Pinot Noir is still only about 13 per cent of what Alsace plants, but it is the fastest-rising part of the region, and the evolution of Alsatian Pinot Noir in the glass has been dramatic. Thierry remembers the Alsace Pinot Noir of the 1980s as tannic, heavy and over-oaked. The versions now, he said, can reach the level of a Premier Cru red Burgundy, and he named names without hesitation: Albert Mann, Domaine Paul Blanck, Marcel Deiss. Warming summers are part of the reason a grape that used to struggle to ripen this far north now makes serious red wine, which is a rare example of climate change handing a region a new tool rather than taking one away. The seminar poured a Gustave Lorentz Pinot Noir Réserve to make the point.

➤ A quiet pink revolution in Côtes du Rhône, and the whites coming back too
The Rhône Valley has been climbing out of its own box from the other direction. Its box is mostly red, and the surprise, Julie said, is the whites. They had been "forgotten," yet over the past twenty years nearly every cellar re-equipped with temperature control and stainless steel, the kit that lets a hot-country white keep its nerve, and the results changed her own pitch. Put a glass of white Côtes du Rhône in front of someone who only knows the reds, she said, and the usual reaction is surprise and delight at the round, fresh, food-friendly fruit.

Vineyards in Tavel, an acclaimed appellation in southern Rhône Valley celebrated for exclusively making dry, full-bodied rosé wines that captivated people for centuries, including the renowned novelist Honoré de Balzac (Source: Inter Rhône)
Then there is the rosé. Julie called it "a rosé revolution that’s quietly happening," and she clearly wishes it were louder. Over the past twenty years the pale, barely-there pink rosés of Provence became the global template. Côtes du Rhône and Rhône Valley’s rosés, especially those from the Tavel cru (one of the rare French appellations that exclusively make rosé), are fuller-bodied, naturally deep and structured. The region made a deliberate choice to double down on the style that it does best, betting that a bolder, more characterful pink was both a sharper point of difference and a truer version of itself. The new Côtes du Rhône pink is not the pale, whispering Provence style but something with greater fruit, spice and structure. The difference in profile is built in the cellar: a pale Provence rosé is pressed almost at once, so the juice barely takes colour, while Tavel lets the juice steep on the skins for up to two or three days, drawing out colour, aroma, spice and a little grip, closer to a light red than a blush and able to take a year or two of age. There are two categories: a pale, lively, fruity style built for the aperitif and drunk within the year, and a deeper, spicier, fuller-bodied style, the Tavel camp, with real structure and even a little cellaring potential.
➤ New fizz, and a map that keeps redrawing itself in Rhône Valley
There’ve also been other experiments in the cellars of Rhône Valley.

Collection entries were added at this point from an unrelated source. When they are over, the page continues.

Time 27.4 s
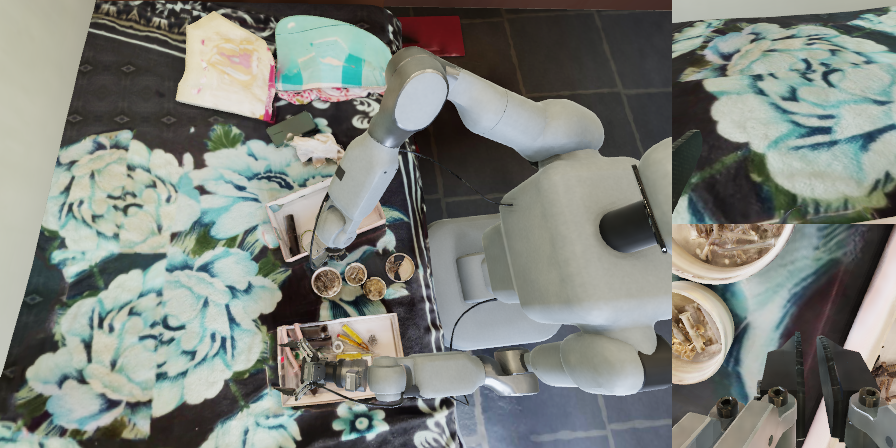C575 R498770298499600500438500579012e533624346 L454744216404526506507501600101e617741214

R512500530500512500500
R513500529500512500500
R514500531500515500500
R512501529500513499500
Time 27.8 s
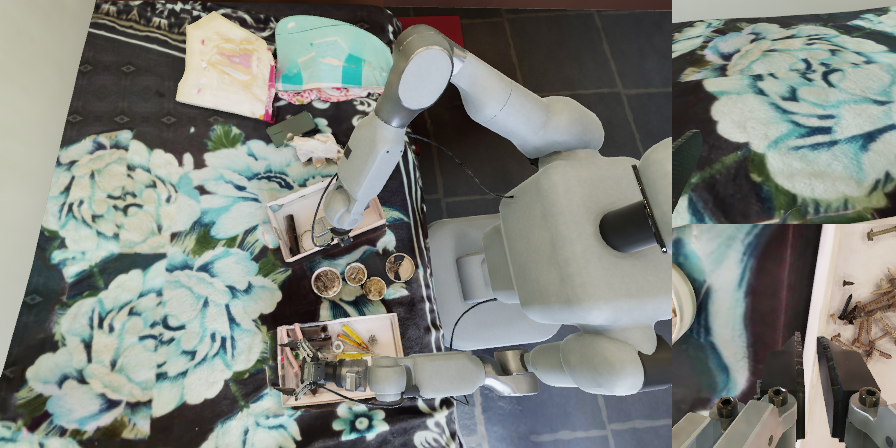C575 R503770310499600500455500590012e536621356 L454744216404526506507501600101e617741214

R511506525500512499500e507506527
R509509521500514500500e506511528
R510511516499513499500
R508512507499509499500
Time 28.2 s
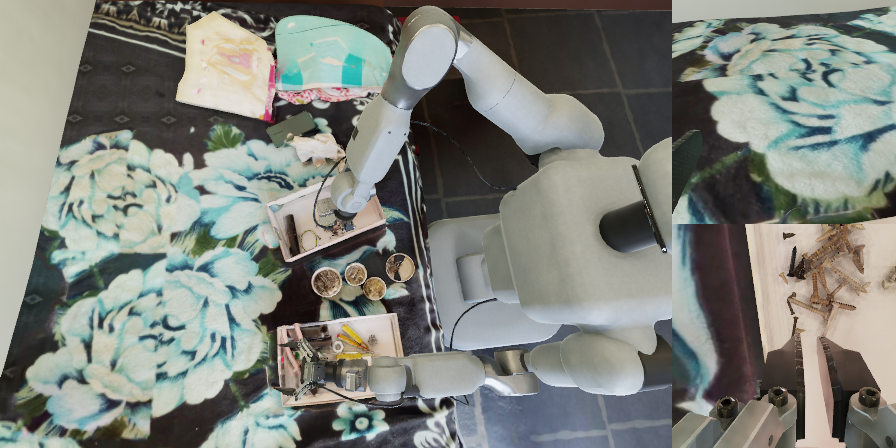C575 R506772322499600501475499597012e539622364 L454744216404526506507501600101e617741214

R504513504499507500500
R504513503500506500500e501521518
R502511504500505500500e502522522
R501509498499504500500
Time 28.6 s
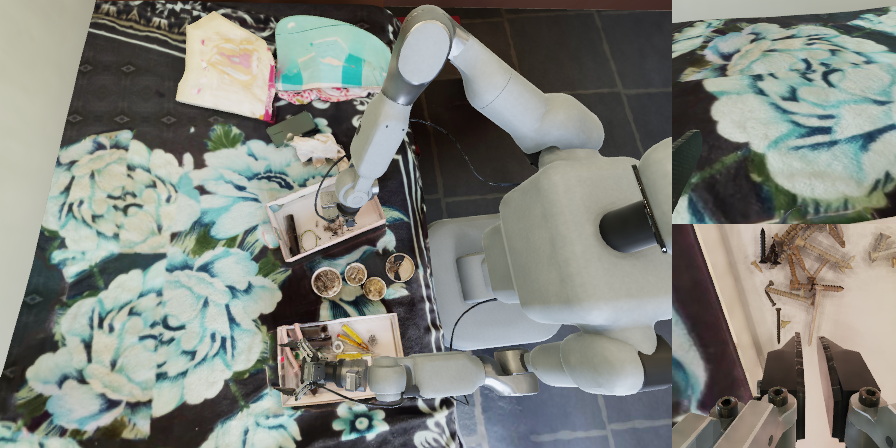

One example is research into Grenache-based sparkling wine made as a Blanc de Noirs, a white fizz from a red grape, which Julie singled out as real "untapped potential". The valley is not starting from nothing here: it has made sparkling in the Diois for generations, so the Grenache project adds a new style on top of an old heritage.
Even the map is moving. The Côtes du Rhône has been promoting villages to full cru status at a steady clip: Beaumes de Venise in 2005, Vinsobres in 2006, Rasteau in 2010, Cairanne in 2016 and Laudun in 2024, taking the count from 13 crus at the turn of the century to 18 today. The movement is not only about minting new crus. Gigondas had its white wines recognised in 2023, and several villages that today make only red are pushing, as a group, to get their whites onto the map as well. A new cru is not merely a marketing badge. It is years of paperwork and tasting panels certifying that a patch of land reliably makes distinctive wine of a certain quality, so five new ones in twenty years is a real vote of confidence in the region's own hillsides.
The new generation rewriting the rules
None of this happens without people and new blood. Both regions are living through a historic handover.
➤ Home from harvests abroad, with the elders now listening
Julie and Thierry both described a similar pattern in their respective regions. A young Alsatian or Rhône Valley winemaker, often the latest in a family that has farmed the same slopes for generations, turns twenty and leaves, to study oenology and to work a harvest or two in Australia, Chile or California, where the rules more forgiving and the experiments wilder. They come home with new ideas. What is unusual is that the older generation is highly receptive now. Thierry's example from Alsace was the Pinot Noir turnaround: the grandfather could not make this kind of wine, the grandson travelled and learned how, and "the old generation accepts that." In a craft where elders normally teach juniors, here the juniors are also teaching up. At houses like Trimbach, Thierry noted, two or three generations now work side by side.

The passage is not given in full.